CodeForces 626B

Description

Catherine has a deck of n cards, each of which is either red, green, or blue. As long as there are at least two cards left, she can do one of two actions:

take any two (not necessarily adjacent) cards with different colors and exchange them for a new card of the third color;
take any two (not necessarily adjacent) cards with the same color and exchange them for a new card with that color.

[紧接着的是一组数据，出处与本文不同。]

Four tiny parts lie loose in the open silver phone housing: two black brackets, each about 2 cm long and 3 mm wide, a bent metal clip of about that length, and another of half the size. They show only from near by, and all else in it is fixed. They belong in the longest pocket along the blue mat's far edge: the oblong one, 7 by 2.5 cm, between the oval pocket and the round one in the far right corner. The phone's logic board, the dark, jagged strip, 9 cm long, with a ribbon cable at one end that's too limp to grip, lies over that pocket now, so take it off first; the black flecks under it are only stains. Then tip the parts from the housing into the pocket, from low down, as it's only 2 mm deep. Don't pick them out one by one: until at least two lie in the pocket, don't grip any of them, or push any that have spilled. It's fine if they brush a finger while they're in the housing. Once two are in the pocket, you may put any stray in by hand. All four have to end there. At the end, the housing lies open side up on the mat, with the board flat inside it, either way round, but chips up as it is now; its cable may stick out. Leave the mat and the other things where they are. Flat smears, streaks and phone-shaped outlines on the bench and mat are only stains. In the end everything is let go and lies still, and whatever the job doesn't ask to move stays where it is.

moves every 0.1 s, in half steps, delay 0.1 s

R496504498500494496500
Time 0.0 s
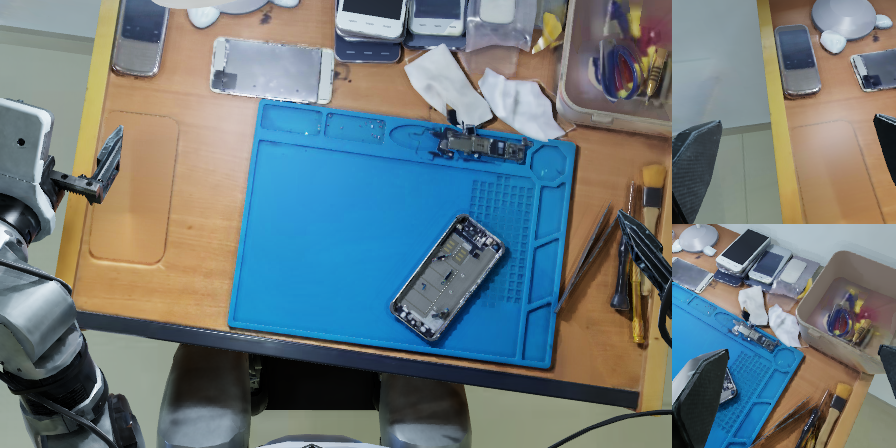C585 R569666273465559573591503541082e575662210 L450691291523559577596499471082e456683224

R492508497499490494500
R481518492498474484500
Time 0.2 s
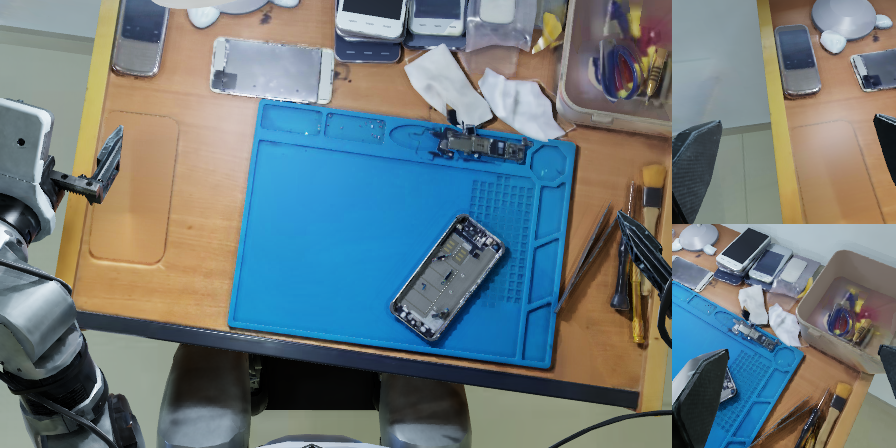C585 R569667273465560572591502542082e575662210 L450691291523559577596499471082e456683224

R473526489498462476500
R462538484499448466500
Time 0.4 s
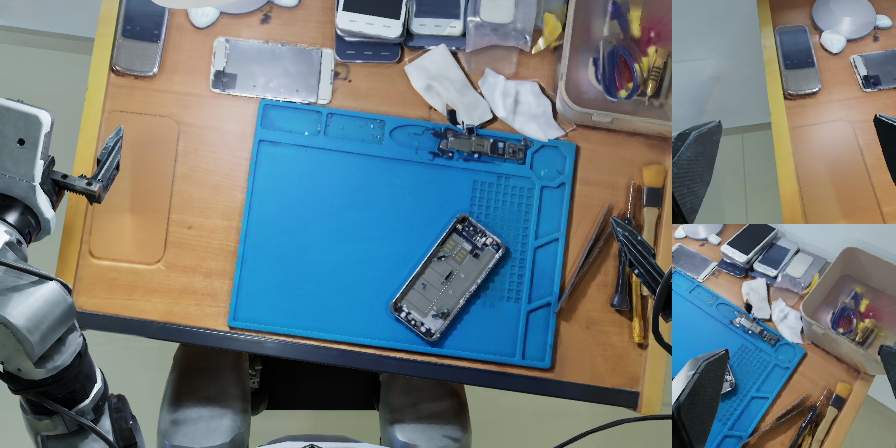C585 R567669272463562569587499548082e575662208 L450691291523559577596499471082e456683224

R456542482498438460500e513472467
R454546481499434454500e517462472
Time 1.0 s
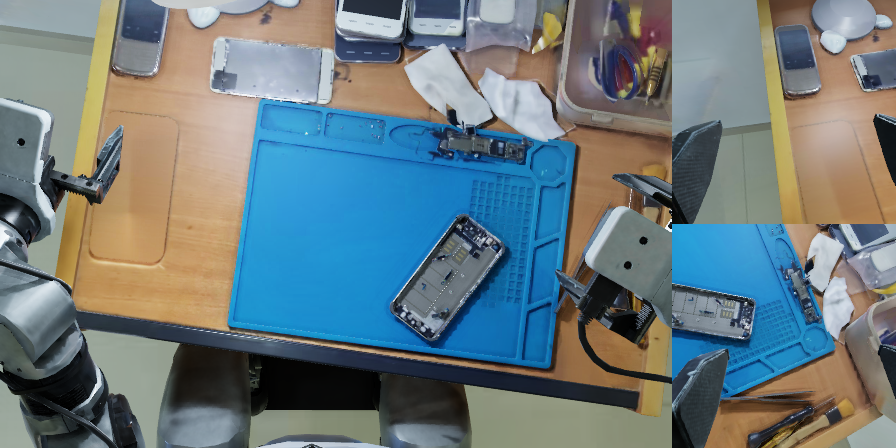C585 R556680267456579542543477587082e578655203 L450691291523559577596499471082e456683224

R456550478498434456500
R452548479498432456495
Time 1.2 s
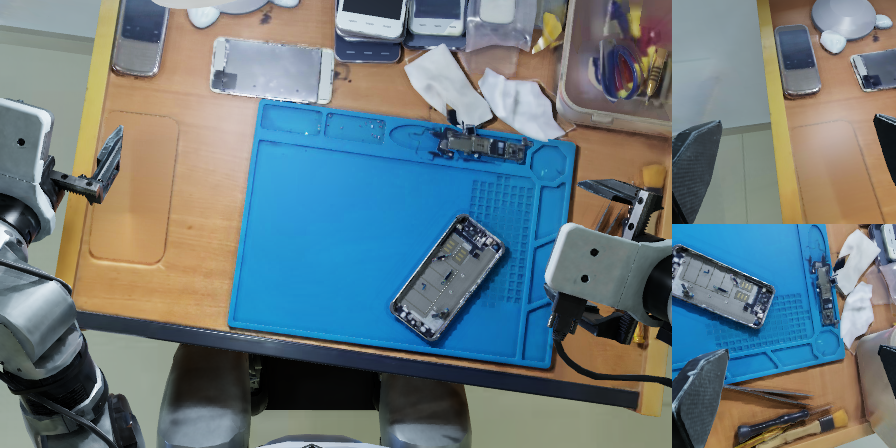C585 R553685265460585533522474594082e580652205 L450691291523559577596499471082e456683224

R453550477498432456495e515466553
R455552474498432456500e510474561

She repeats this process until there is only one card left. What are the possible colors for the final card?

Input

The first line of the input contains a single integer n (1 ≤ n ≤ 200) — the total number of cards.

The next line contains a string s of length n — the colors of the cards. s contains
only the characters 'B', 'G', and 'R', representing blue, green, and red, respectively.

Output

Print a single string of up to three characters — the possible colors of the final card (using the same symbols as the input) in alphabetical order.

Sample Input

Input

2
RB

Output

G

Input

3
GRG

Output

BR

Input

5
BBBBB

Output

B

解体思路:分别统计出三种颜色的总个数,然后分成六种情况遍历一便,简单的bfs()

代码如下:

#include<stdio.h>
#include<queue>
#include<string.h>
#include<algorithm>
using namespace std;
struct stu{
int b,g,r;//分别代表不同字母的个数
};
stu star;
int vist[202][202][202];
int num[5];
char s[5];
int cmp(char a , char b){
return a<b;
}
void bfs(){
int i,j,k;
k=0;
stu temp;
memset(vist,0,sizeof(vist));
queue<stu>q;
vist[star.b][star.g][star.r]=1;
while(!q.empty()){
q.pop();
}
q.push(star);
while(!q.empty()){
star=q.front();
q.pop();
for(i=1;i<=6;i++){
if(i==1){
if(star.r>0&&star.g>0){
temp.r=star.r-1;
temp.g=star.g-1;
temp.b=star.b+1;
}
else continue;
}//表示rg
else if(i==2){
if(star.b>0&&star.g>0){
temp.b=star.b-1;
temp.g=star.g-1;
temp.r=star.r+1;
}
else continue;
}
//表示bg
else if(i==3){
if(star.r>0&&star.b>0){
temp.r=star.r-1;
temp.b=star.b-1;
temp.g=star.g+1;
}
else continue;
}//表示rb
else if(i==4){
if(star.r>=2){
temp.r=star.r-1;
temp.g=star.g;
temp.b=star.b;
}
else continue;
}//表示rr
else if(i==5){
if(star.b>=2){
temp.b=star.b-1;
temp.r=star.r;
temp.g=star.g;
}
else continue;
} //表示bb
else if(i==6){
if(star.g>=2){
temp.g=star.g-1;
temp.b=star.b;
temp.r=star.r;
}
else continue;
}//表示gg
if(vist[temp.b][temp.g][temp.r])continue;
if(temp.b+temp.g+temp.r==1){
if(temp.b==1){
s[k]='B';
}
else if(temp.r==1){
s[k]='R';
}
else s[k]='G';
k++;
}
else{
q.push(temp);
}
vist[temp.b][temp.g][temp.r]=1;
}
}
sort(s,s+k,cmp);
for(i=0;i<k;i++){
printf("%c",s[i]);
}
printf("\n");
}
int main(){
int n,i;
char c;
while(scanf("%d",&n)!=EOF){
getchar();
num[1]=num[2]=num[3]=0;
for(i=0;i<n;i++){
scanf("%c",&c);
if(c=='B'){
num[1]++;
}
else if(c=='G'){
num[2]++;
}
else if(c=='R'){
num[3]++;
}
}
if(n==1){
printf("%c\n",c);
continue;
}
star.b=num[1];
star.g=num[2];
star.r=num[3];
bfs();
}
return 0;
}